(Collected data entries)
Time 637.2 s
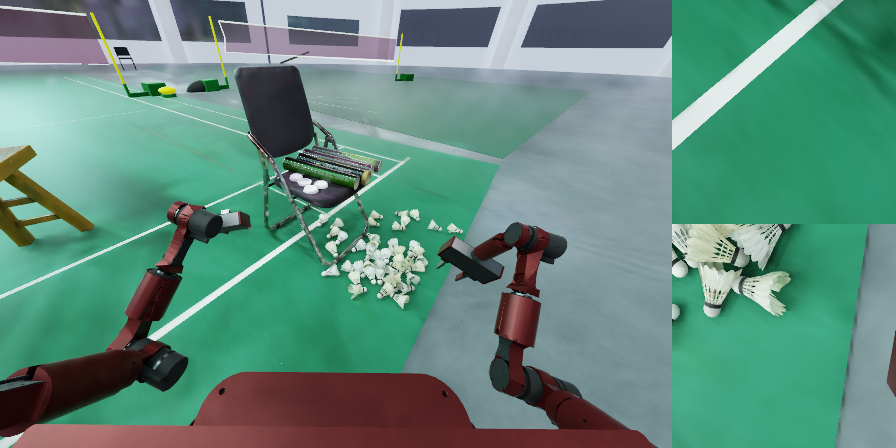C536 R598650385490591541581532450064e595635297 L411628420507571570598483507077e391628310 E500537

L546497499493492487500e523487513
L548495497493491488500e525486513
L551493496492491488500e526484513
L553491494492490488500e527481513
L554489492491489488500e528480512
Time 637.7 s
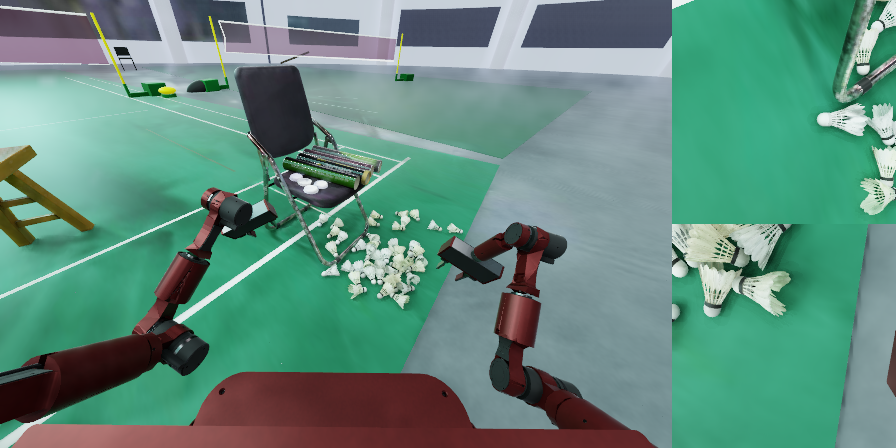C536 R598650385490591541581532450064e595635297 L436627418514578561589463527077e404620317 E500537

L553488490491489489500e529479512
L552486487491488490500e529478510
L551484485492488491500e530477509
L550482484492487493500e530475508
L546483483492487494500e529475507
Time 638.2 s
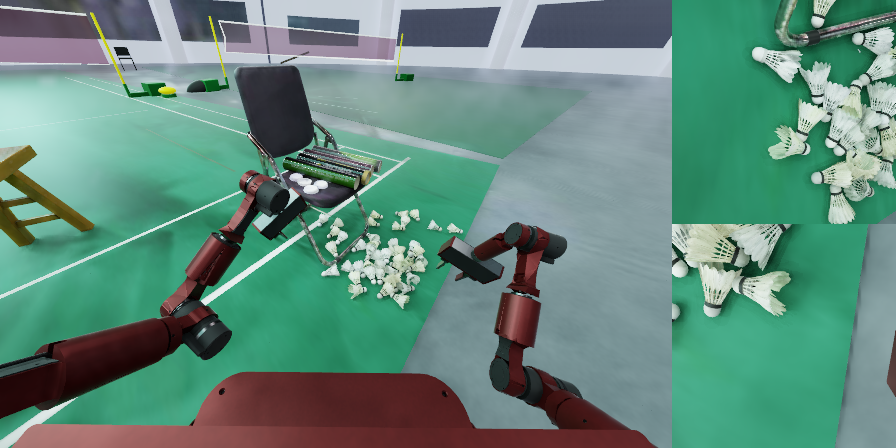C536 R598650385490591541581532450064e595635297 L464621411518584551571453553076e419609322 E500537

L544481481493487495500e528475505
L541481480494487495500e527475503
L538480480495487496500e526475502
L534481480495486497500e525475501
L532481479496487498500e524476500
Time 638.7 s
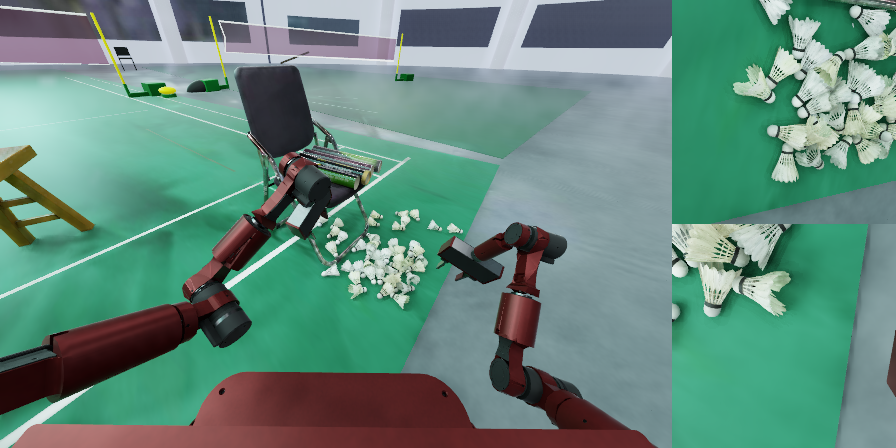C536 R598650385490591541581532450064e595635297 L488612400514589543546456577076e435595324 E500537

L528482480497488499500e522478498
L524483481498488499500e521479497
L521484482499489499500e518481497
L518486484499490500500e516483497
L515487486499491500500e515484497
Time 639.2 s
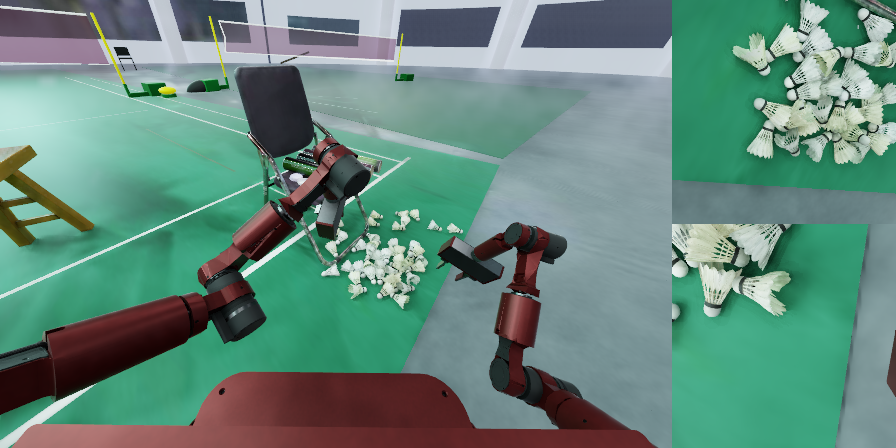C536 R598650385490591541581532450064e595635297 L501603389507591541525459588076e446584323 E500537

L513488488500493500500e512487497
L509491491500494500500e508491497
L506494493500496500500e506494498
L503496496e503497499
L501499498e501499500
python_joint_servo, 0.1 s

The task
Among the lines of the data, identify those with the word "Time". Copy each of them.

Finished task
Time 637.2 s
Time 637.7 s
Time 638.2 s
Time 638.7 s
Time 639.2 s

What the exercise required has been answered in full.